Juventud Rebelde - Diario de la Juventud Cubana

Mentiras despiadadas

Autor:

Ana María Domínguez Cruz

Responsabilidad. Por ti y por todos. Es lo que se nos ha pedido desde que la COVID-19 trastocó la vida, incluso cuando aún no había sido clasificada por la Organización Mundial de la Salud como una pandemia, pues ya para ese entonces nuestro país esgrimía un Plan de Prevención y Control de la enfermedad.

Y no ha sido mucho pedir porque, sinceridad mediante, lo que se nos ha solicitado, en otras palabras, es que cuidemos nuestra vida y la de quienes nos rodean. Solo eso. Sentido común, sensatez, conciencia de lo necesario… No más.

Sin embargo, ya sabemos que algunos hacen caso omiso de las recomendaciones y exigencias para lograr el bienestar individual y colectivo. ¿Quiénes son, en definitiva, los perjudicados? Ellos, los que no usan nasobuco, los que no respetan las distancias requeridas, los que no lavan sus manos con frecuencia… y no porque se les impongan sanciones ya divulgadas, sino porque es su salud la que está en juego.

Pero ellos juegan, sí, siguen jugando. Ya no con las leyes o incluso con su propia vida, sino hasta con quienes le roban tiempo al tiempo con tal de permanecer alertas y activos en el enfrentamiento a la pandemia.
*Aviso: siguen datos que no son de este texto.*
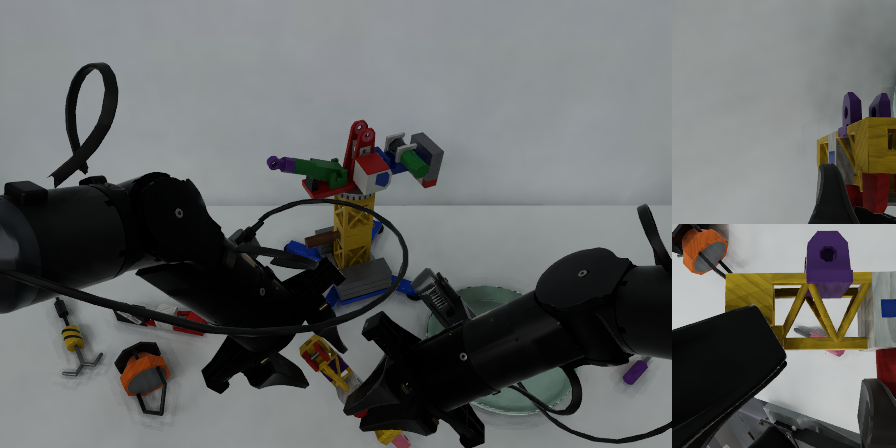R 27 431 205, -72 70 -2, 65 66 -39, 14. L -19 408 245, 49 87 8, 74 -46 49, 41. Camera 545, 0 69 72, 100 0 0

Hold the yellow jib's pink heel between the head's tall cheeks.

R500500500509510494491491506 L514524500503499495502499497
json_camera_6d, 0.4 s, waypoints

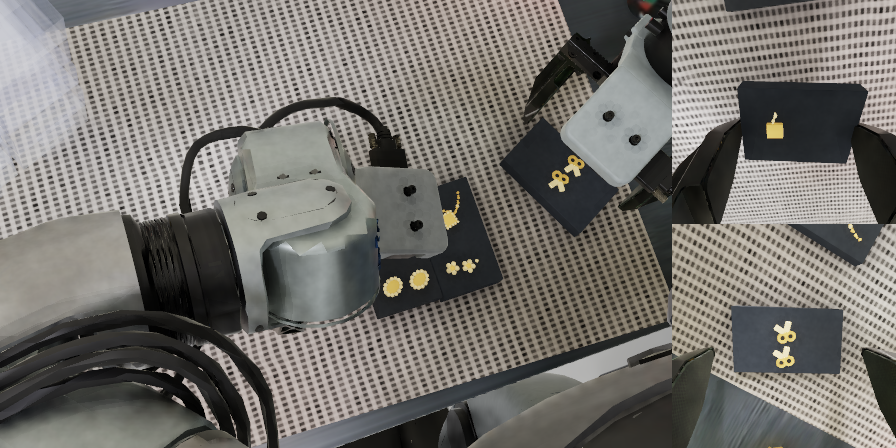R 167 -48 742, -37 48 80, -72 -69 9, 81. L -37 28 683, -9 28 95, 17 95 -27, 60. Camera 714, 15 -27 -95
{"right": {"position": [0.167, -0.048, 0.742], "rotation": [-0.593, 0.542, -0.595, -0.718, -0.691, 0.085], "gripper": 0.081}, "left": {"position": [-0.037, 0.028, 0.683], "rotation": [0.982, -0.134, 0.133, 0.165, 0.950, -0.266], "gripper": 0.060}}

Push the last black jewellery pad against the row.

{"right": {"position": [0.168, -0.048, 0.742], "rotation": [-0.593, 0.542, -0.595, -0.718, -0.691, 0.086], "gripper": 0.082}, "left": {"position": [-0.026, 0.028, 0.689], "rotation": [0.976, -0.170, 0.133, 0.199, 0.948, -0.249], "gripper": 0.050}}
¿Qué sentido tiene que, sabiendo que el personal de salud apenas descansa con tal de atender a los confirmados, los sospechosos, los contactos de los contactos, en fin… a todos los que puedan verse afectados por la COVID-19, se les moleste con información falsa? ¿Por qué propiciar que se destinen fuerzas y recursos para quienes en verdad no lo necesitan? ¿Es, acaso, pura maldad?

No escribo a la ligera. Existen estadísticas que lo avalan. Y en ese caso me refiero al mal uso (intencionado o no) que no pocos han hecho de la aplicación diseñada por la Universidad de Ciencias Informáticas y los ministerios de Salud Pública y de las Comunicaciones, conocida como Pesquisador Virtual. De las 43 568 personas que hasta el lunes 27 habían usado la aplicación, 2 628 personas ofrecieron datos falsos, a partir de los cuales se ha puesto en función el sector de la salud —y el país— tal y como está establecido, y en vano.
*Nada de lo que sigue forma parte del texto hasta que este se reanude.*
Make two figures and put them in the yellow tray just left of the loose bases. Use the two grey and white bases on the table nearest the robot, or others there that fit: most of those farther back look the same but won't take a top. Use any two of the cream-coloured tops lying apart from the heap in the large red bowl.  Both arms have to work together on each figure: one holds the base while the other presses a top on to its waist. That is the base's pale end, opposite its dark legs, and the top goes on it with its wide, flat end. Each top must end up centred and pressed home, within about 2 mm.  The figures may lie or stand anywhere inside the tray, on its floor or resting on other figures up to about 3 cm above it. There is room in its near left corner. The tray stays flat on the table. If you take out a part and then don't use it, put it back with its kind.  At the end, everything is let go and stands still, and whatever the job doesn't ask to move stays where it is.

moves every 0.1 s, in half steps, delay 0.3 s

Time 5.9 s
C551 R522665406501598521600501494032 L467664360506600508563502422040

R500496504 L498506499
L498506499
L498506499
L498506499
«¿Qué se hace con los que dan la información falsa y provocan la movilización de fuerzas de la Salud Pública sin necesidad?», inquirió el Primer Ministro, Manuel Marrero Cruz, en una de las habituales reuniones del grupo de trabajo temporal para la prevención y el control del nuevo coronavirus en Cuba. Yo también me lo pregunto.

La aplicación, para la que se necesita acceso a Internet desde una computadora o un teléfono celular —aunque su uso es gratuito—, permite saber en tiempo real si quienes responden las encuestas virtuales presentan alguna sintomatología respiratoria, y por consiguiente, facilita que se actúe a tiempo.
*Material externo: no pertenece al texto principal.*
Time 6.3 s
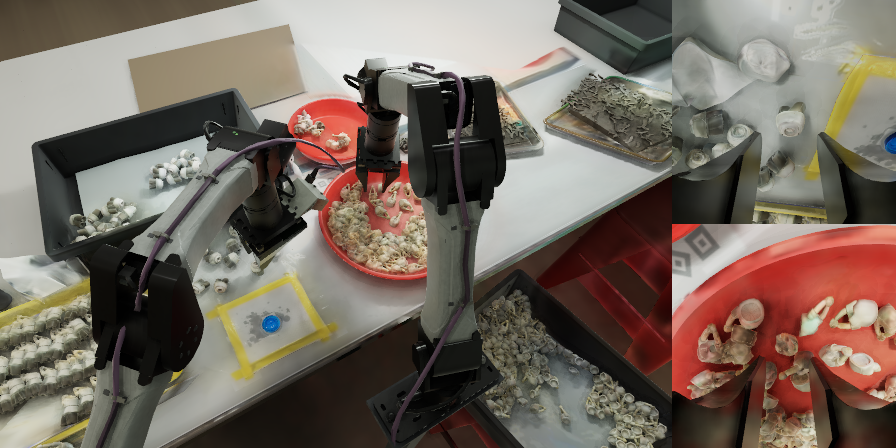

Cualquiera puede hacer uso de ella, una o varias veces al día, y aunque no sustituye la visita a cada hogar del personal designado para la pesquisa activa, es una herramienta eficaz si de inmediatez en el actuar se trata.

Pero si las personas informan erróneamente sobre su estado de salud o, de manera ilógica, escriben una dirección domiciliaria que no es en la que residen, ¿cuál es su objetivo? Puede que en algún caso un adulto mayor haya confundido los campos de respuesta, o alguien no haya revisado bien antes de enviar la información, pero reitero, las cifras hablan por sí solas, y demuestran que no siempre existen «ingenuas» equivocaciones.

No es un invento cubano el Pesquisador Virtual. Aplicaciones similares se desarrollaron en China para conocer la temperatura de los ciudadanos varias veces al día, en Facebook para «rastrear» la pandemia en Estados Unidos, en Google y en Apple para documentar más la propagación. Todas estas herramientas tecnológicas tienen el incentivo de contribuir a salvar vidas y en el menor tiempo posible.

El Pesquisador Virtual es un aporte necesario, desde la tecnología, a la situación sanitaria que enfrenta Cuba. La honestidad es la clave de su éxito; de lo contrario asistimos a la flagrante multiplicación de sentimientos inhumanos que, lejos de afectar a unos pocos o al Gobierno cubano (si la razón de la vil conducta tiene trasfondos políticos) va en detrimento de todos, seres queridos incluidos.

¿Acaso se persigue agotar a quienes desde el sistema de salud trabajan incansablemente? ¿Se pretende poner en acción los pocos recursos de los que disponemos en este «juego mortal»? Si usar nasobuco es algo tan simple y su uso obligatorio se ha transformado en una exigencia que, de no ser cumplida, conlleva sanción penal, ¿qué se hará con quienes mienten de manera despiadada, sobre algo tan importante?